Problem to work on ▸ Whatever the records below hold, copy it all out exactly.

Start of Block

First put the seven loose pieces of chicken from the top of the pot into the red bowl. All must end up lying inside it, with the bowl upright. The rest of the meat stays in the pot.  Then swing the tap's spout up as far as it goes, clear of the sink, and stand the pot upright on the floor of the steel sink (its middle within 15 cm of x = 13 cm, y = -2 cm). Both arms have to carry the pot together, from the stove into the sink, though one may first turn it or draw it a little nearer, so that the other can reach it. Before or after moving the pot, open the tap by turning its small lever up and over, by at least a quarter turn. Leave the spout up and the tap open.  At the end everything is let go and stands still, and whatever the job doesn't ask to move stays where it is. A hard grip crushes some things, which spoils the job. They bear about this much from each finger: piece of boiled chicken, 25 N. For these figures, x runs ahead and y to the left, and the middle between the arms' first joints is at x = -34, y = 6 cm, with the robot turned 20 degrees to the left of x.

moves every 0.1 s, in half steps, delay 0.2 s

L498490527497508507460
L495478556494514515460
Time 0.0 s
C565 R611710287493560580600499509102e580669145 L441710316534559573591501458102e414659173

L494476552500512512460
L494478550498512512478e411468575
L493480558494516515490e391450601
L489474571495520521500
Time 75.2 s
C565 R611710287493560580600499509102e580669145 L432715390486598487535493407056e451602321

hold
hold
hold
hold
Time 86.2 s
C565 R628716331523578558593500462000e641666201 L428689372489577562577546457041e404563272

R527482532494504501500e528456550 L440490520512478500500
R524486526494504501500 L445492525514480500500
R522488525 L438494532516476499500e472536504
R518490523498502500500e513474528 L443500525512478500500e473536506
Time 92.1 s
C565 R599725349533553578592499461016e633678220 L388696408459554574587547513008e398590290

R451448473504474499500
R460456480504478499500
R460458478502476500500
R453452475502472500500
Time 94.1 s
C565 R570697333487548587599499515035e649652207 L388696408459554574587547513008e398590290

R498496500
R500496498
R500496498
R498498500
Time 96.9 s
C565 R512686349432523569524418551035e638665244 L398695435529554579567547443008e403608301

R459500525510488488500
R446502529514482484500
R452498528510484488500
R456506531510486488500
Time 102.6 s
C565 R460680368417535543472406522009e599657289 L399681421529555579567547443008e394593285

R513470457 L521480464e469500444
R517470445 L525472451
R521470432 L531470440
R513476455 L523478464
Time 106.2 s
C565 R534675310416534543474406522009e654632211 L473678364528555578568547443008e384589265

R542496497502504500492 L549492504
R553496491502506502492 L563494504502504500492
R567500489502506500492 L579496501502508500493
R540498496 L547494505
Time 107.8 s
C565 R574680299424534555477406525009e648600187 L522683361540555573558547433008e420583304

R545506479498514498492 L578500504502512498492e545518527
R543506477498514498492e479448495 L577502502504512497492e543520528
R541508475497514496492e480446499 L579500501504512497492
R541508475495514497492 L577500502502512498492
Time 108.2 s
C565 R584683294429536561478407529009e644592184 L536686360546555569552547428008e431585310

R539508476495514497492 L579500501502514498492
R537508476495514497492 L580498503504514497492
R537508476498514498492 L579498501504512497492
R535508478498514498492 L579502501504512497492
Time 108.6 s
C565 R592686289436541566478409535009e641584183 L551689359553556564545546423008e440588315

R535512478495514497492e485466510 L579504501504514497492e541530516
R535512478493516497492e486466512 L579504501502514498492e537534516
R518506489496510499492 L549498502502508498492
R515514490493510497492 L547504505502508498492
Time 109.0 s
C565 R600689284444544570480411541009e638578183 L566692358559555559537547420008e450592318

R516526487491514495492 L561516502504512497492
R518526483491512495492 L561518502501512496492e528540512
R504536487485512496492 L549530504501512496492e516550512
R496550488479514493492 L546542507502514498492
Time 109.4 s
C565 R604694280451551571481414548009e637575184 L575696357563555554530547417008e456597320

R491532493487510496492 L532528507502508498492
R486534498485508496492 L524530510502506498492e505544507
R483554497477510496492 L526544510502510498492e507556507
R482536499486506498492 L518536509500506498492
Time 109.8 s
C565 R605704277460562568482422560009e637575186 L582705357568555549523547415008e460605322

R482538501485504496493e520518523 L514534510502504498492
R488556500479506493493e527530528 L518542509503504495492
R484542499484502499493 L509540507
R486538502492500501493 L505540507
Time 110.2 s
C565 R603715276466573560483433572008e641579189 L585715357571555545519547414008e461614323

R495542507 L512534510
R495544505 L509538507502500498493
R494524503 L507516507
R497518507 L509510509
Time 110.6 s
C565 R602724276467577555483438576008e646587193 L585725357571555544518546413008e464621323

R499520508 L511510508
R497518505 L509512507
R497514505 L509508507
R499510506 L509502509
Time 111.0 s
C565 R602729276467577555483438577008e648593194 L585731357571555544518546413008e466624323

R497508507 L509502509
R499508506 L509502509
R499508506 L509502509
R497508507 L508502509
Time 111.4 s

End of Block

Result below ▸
First put the seven loose pieces of chicken from the top of the pot into the red bowl. All must end up lying inside it, with the bowl upright. The rest of the meat stays in the pot.  Then swing the tap's spout up as far as it goes, clear of the sink, and stand the pot upright on the floor of the steel sink (its middle within 15 cm of x = 13 cm, y = -2 cm). Both arms have to carry the pot together, from the stove into the sink, though one may first turn it or draw it a little nearer, so that the other can reach it. Before or after moving the pot, open the tap by turning its small lever up and over, by at least a quarter turn. Leave the spout up and the tap open.  At the end everything is let go and stands still, and whatever the job doesn't ask to move stays where it is. A hard grip crushes some things, which spoils the job. They bear about this much from each finger: piece of boiled chicken, 25 N. For these figures, x runs ahead and y to the left, and the middle between the arms' first joints is at x = -34, y = 6 cm, with the robot turned 20 degrees to the left of x.

moves every 0.1 s, in half steps, delay 0.2 s

L498490527497508507460
L495478556494514515460
Time 0.0 s
C565 R611710287493560580600499509102e580669145 L441710316534559573591501458102e414659173

L494476552500512512460
L494478550498512512478e411468575
L493480558494516515490e391450601
L489474571495520521500
Time 75.2 s
C565 R611710287493560580600499509102e580669145 L432715390486598487535493407056e451602321

hold
hold
hold
hold
Time 86.2 s
C565 R628716331523578558593500462000e641666201 L428689372489577562577546457041e404563272

R527482532494504501500e528456550 L440490520512478500500
R524486526494504501500 L445492525514480500500
R522488525 L438494532516476499500e472536504
R518490523498502500500e513474528 L443500525512478500500e473536506
Time 92.1 s
C565 R599725349533553578592499461016e633678220 L388696408459554574587547513008e398590290

R451448473504474499500
R460456480504478499500
R460458478502476500500
R453452475502472500500
Time 94.1 s
C565 R570697333487548587599499515035e649652207 L388696408459554574587547513008e398590290

R498496500
R500496498
R500496498
R498498500
Time 96.9 s
C565 R512686349432523569524418551035e638665244 L398695435529554579567547443008e403608301

R459500525510488488500
R446502529514482484500
R452498528510484488500
R456506531510486488500
Time 102.6 s
C565 R460680368417535543472406522009e599657289 L399681421529555579567547443008e394593285

R513470457 L521480464e469500444
R517470445 L525472451
R521470432 L531470440
R513476455 L523478464
Time 106.2 s
C565 R534675310416534543474406522009e654632211 L473678364528555578568547443008e384589265

R542496497502504500492 L549492504
R553496491502506502492 L563494504502504500492
R567500489502506500492 L579496501502508500493
R540498496 L547494505
Time 107.8 s
C565 R574680299424534555477406525009e648600187 L522683361540555573558547433008e420583304

R545506479498514498492 L578500504502512498492e545518527
R543506477498514498492e479448495 L577502502504512497492e543520528
R541508475497514496492e480446499 L579500501504512497492
R541508475495514497492 L577500502502512498492
Time 108.2 s
C565 R584683294429536561478407529009e644592184 L536686360546555569552547428008e431585310

R539508476495514497492 L579500501502514498492
R537508476495514497492 L580498503504514497492
R537508476498514498492 L579498501504512497492
R535508478498514498492 L579502501504512497492
Time 108.6 s
C565 R592686289436541566478409535009e641584183 L551689359553556564545546423008e440588315

R535512478495514497492e485466510 L579504501504514497492e541530516
R535512478493516497492e486466512 L579504501502514498492e537534516
R518506489496510499492 L549498502502508498492
R515514490493510497492 L547504505502508498492
Time 109.0 s
C565 R600689284444544570480411541009e638578183 L566692358559555559537547420008e450592318

R516526487491514495492 L561516502504512497492
R518526483491512495492 L561518502501512496492e528540512
R504536487485512496492 L549530504501512496492e516550512
R496550488479514493492 L546542507502514498492
Time 109.4 s
C565 R604694280451551571481414548009e637575184 L575696357563555554530547417008e456597320

R491532493487510496492 L532528507502508498492
R486534498485508496492 L524530510502506498492e505544507
R483554497477510496492 L526544510502510498492e507556507
R482536499486506498492 L518536509500506498492
Time 109.8 s
C565 R605704277460562568482422560009e637575186 L582705357568555549523547415008e460605322

R482538501485504496493e520518523 L514534510502504498492
R488556500479506493493e527530528 L518542509503504495492
R484542499484502499493 L509540507
R486538502492500501493 L505540507
Time 110.2 s
C565 R603715276466573560483433572008e641579189 L585715357571555545519547414008e461614323

R495542507 L512534510
R495544505 L509538507502500498493
R494524503 L507516507
R497518507 L509510509
Time 110.6 s
C565 R602724276467577555483438576008e646587193 L585725357571555544518546413008e464621323

R499520508 L511510508
R497518505 L509512507
R497514505 L509508507
R499510506 L509502509
Time 111.0 s
C565 R602729276467577555483438577008e648593194 L585731357571555544518546413008e466624323

R497508507 L509502509
R499508506 L509502509
R499508506 L509502509
R497508507 L508502509
Time 111.4 s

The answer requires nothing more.